Metin Arditi affirme avoir très longtemps observé les habitants de Spetses. Dans son roman, il a mis beaucoup d’eux. «Ce sont des gens farouches, dit-il, indépendants et forts comme mes personnages. Forts parce que nus. Chez eux, il n’y a pas de falbala, pas de sac Vuiton qui traîne».

Forcément, ces personnages sont attachants. D’autant que l’auteur les dote d’une capacité à sourire inébranlable. Il y a dans son roman une luminosité méridionale qui lui vient de ses origines.

Turc de naissance, Grec par alliance, Italien par enchantement, Metin Arditi est un amoureux de la vie. Ce Genevois d’adoption confie avoir une grande soif de vérité. Diplômé de l’Ecole Polytechnique fédérale de Lausanne (où il a enseigné aussi), cet homme à la veine également scientifique avoue mener son travail de romancier comme jadis ses recherches.

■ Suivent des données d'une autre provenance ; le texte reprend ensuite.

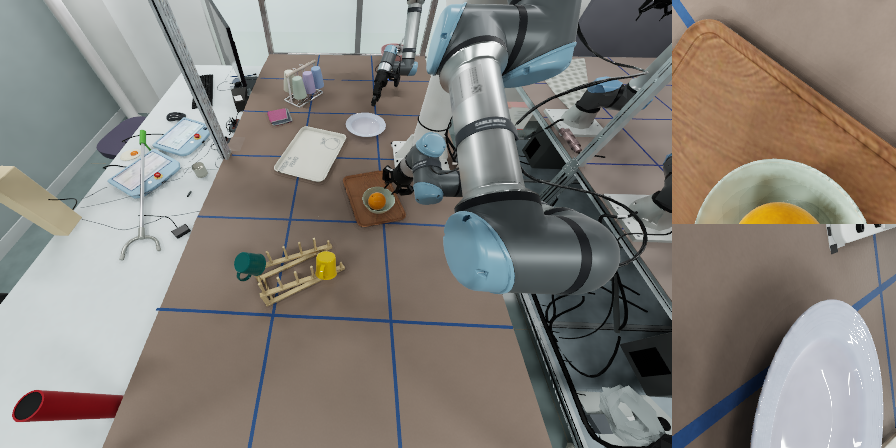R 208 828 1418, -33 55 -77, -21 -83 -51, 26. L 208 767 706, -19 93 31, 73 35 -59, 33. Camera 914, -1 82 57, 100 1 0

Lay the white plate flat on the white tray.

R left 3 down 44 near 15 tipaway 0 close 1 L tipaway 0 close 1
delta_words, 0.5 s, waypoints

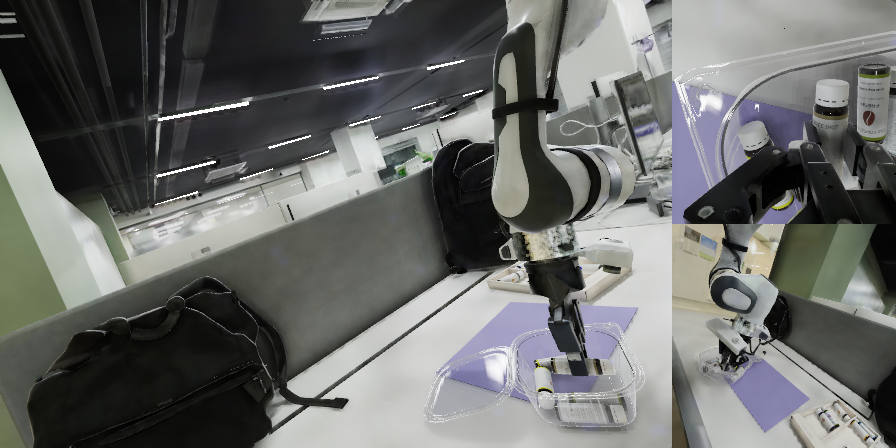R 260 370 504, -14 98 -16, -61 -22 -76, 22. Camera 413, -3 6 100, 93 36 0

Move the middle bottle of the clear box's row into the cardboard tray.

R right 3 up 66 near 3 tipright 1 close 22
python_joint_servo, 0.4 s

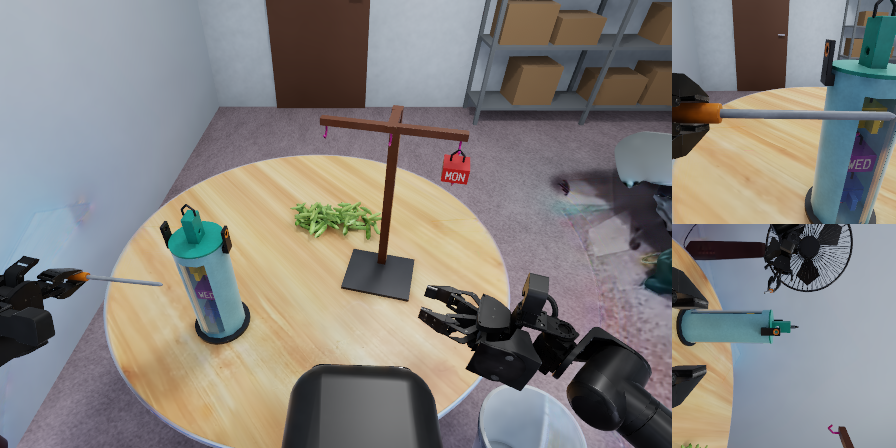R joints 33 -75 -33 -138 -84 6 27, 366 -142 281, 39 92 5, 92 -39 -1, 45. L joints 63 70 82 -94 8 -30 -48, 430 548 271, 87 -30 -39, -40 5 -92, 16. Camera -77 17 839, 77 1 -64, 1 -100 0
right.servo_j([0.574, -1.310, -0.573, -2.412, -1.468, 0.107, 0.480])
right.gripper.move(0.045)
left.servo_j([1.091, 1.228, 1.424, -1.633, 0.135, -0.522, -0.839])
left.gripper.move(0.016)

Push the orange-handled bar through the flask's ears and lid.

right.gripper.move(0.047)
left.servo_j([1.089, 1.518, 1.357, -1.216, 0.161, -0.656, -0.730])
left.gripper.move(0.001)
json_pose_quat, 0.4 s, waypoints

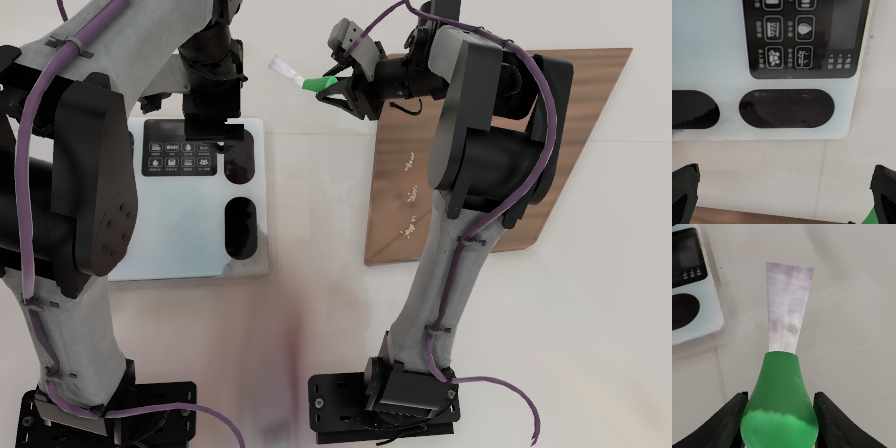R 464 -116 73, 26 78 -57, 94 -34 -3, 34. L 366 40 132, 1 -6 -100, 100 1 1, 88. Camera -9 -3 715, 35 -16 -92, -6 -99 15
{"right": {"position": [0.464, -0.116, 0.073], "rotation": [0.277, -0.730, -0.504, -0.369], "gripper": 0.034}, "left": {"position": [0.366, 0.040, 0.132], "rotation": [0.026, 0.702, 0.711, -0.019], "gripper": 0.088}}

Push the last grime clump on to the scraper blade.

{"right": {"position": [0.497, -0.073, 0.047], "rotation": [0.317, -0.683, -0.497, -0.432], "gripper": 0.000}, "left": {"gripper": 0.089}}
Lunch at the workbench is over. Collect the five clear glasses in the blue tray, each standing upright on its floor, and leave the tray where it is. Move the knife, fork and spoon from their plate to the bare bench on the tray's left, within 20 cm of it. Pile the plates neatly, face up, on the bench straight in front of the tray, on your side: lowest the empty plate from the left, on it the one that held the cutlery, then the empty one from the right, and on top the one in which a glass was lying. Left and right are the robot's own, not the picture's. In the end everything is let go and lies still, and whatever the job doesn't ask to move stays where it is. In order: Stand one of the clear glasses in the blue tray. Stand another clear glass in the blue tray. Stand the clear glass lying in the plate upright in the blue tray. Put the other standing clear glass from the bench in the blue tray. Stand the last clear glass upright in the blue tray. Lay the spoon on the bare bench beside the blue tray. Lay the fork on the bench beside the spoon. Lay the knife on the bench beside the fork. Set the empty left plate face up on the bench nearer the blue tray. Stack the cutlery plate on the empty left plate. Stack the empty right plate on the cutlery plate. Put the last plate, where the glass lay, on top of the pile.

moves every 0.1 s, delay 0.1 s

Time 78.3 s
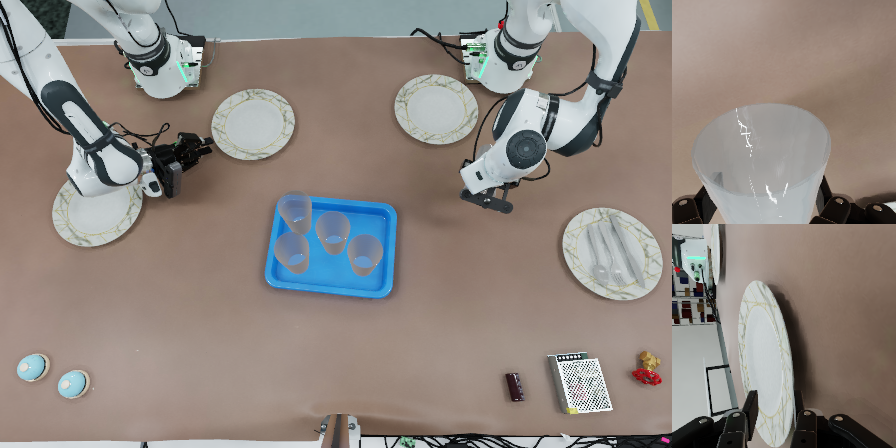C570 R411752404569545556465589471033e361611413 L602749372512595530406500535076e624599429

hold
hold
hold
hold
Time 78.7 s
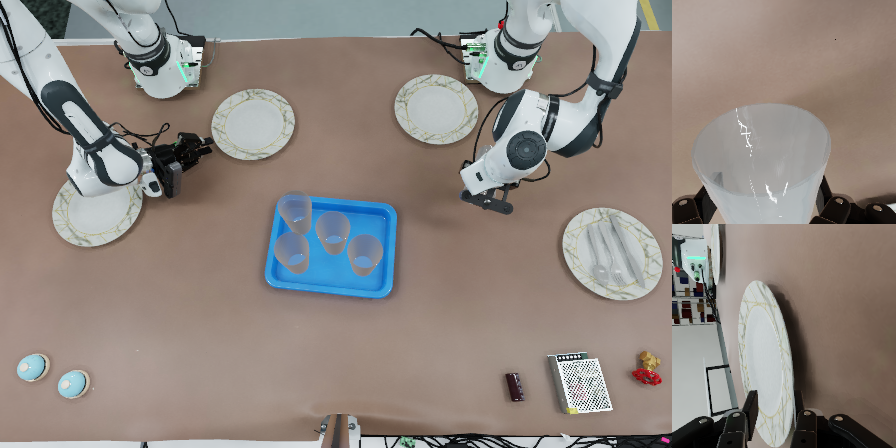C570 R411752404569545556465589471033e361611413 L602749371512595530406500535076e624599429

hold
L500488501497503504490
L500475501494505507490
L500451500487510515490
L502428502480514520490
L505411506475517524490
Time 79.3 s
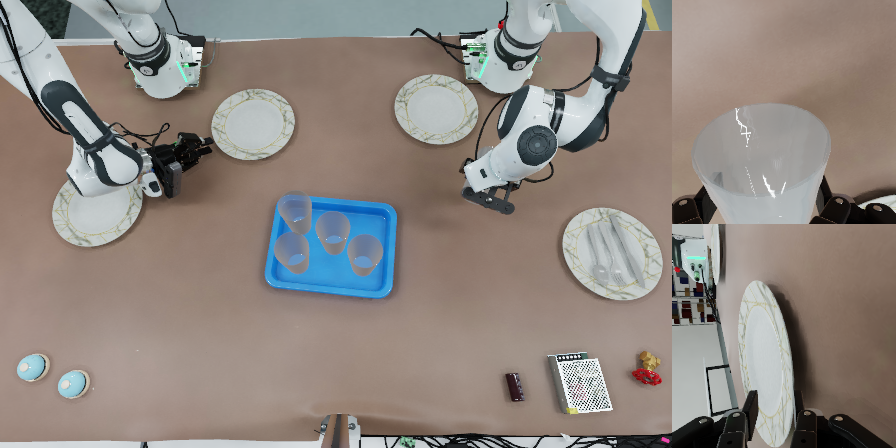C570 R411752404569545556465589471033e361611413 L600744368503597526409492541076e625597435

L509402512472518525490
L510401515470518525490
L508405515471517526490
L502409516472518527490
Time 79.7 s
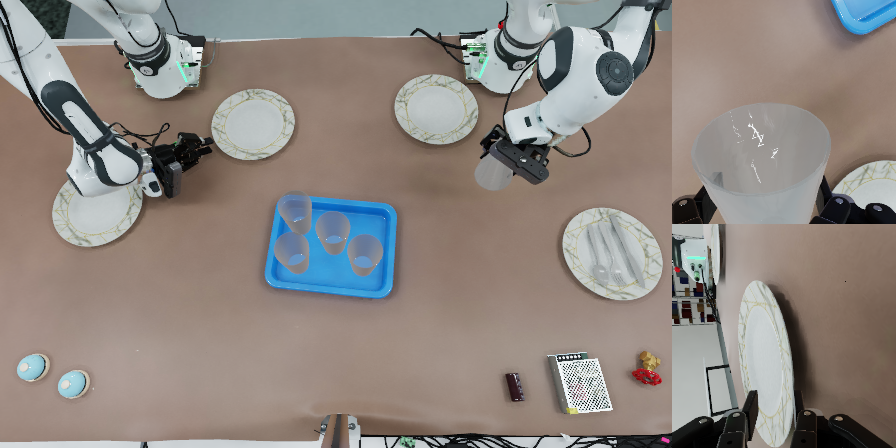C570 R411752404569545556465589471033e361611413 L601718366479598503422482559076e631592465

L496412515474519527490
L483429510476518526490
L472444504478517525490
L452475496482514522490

«Ce qui compte, lâche-t-il, c’est rester dans la logique de la lucidité».

Alors, quand on lui demande pourquoi son roman ne garde pas jusqu’au bout le rythme nerveux et haletant du début, pourquoi il s’épaissit par moments en entrant dans des considérations mélodramatiques, il répond: «Parce que mon écriture suit le mouvement de la vie qui tantôt avance, fougueuse, et tantôt ralentit».

swissinfo, Ghania Adamo

«La Fille des Louganis» de Metin Arditi, Editions Actes Sud, 192 pages.

Né en 1945 à Ankara, Metin Arditi vit à Genève où il est arrivé à l’âge de 7 ans. Ingénieur en génie atomique, il a enseigné à l’Ecole polytechnique fédérale de Lausanne.

Il est le président fondateur de la Fondation Arditi qui, depuis 1988, accorde des prix et bourses aux gradués de l’université de Genève et de l’Ecole polytechnique fédérale de Lausanne. Il est également président de l’Orchestre de la Suisse romande.

Il est l’auteur de plusieurs récits et essais, publiés aux éditions Zoé et chez Actes Sud. Son premier roman «Mon Cher Jean… de la cigale à la fracture sociale» date de 1998.